Clare Carney

Personal information
- Full name: Clare Carney

Sport
- Country: Great Britain

Medal record
Women's Triathlon
Representing Australia
ITU World Championship
| Gold medal – first place | 1994 Wellington | Junior Women |

= Clare Carney =

British triathlete

Clare Carney is a British-born former professional triathlete and the 1994 ITU Junior Triathlon World Champion, who competed originally for Australia before transferring her registration to compete for Great Britain.

==Personal life==
Carney was born in England and is the younger sister of fellow former professional triathlete Emma Carney. They also had an older sister, Jane, who died of cancer in 2006.

In 2013 Clare suffered a cardiac arrest whilst swimming at Melbourne Sports and Aquatic Centre and survived due to timely intervention by poolside medical assistance and CPR. Her sister Emma also similarly suffered heart problems in the past which put an end to her professional triathlon career in 2004.

==Triathlon career==
Clare originally competed internationally for Australia, before switching registrations to compete for Great Britain from 1998 onwards.

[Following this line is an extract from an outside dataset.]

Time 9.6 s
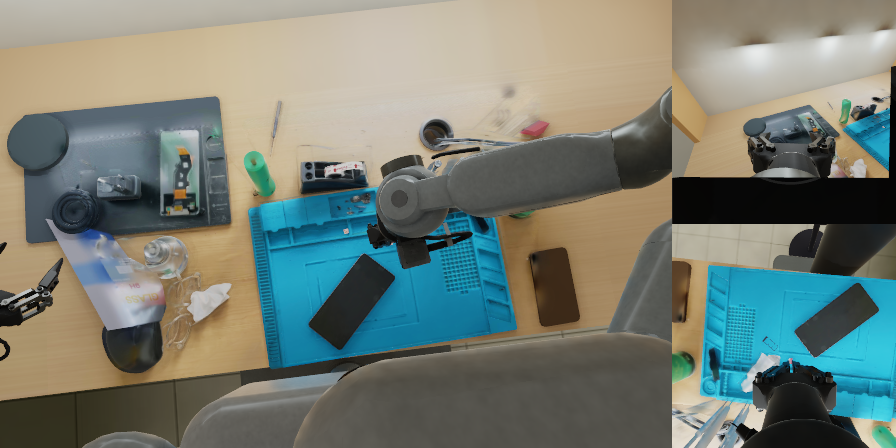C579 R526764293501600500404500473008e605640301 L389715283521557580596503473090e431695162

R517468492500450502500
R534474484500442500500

===Competing for Australia===

Clare's first professional race was in 1994, when she took gold in the Juniors at the Wellington ITU Triathlon World Championships. Her sister Emma took the Elite women's title at the same competition.

She followed this up with a silver at the Gamagori ITU Triathlon World Cup in 1995, a 7th-place finish at the Sydney ITU World Cup and 10th place at Cancun, behind the winner Karen Smyers of the United States and Emma in 7th place.

She contested the 1997 ITU Duathlon World Championships in Guernica, coming 4th before transferring to compete for Great Britain.

===Competing for Great Britain===
Clare's first race as a British athlete was at the Ishigaki ITU Triathlon World Cup in 1998, following this with races at Cancun (1998), Ishigaki (1999), Gamagori (1999) and Sydney (1999) but she failed to reproduce the results achieved as an Australian-registered athlete.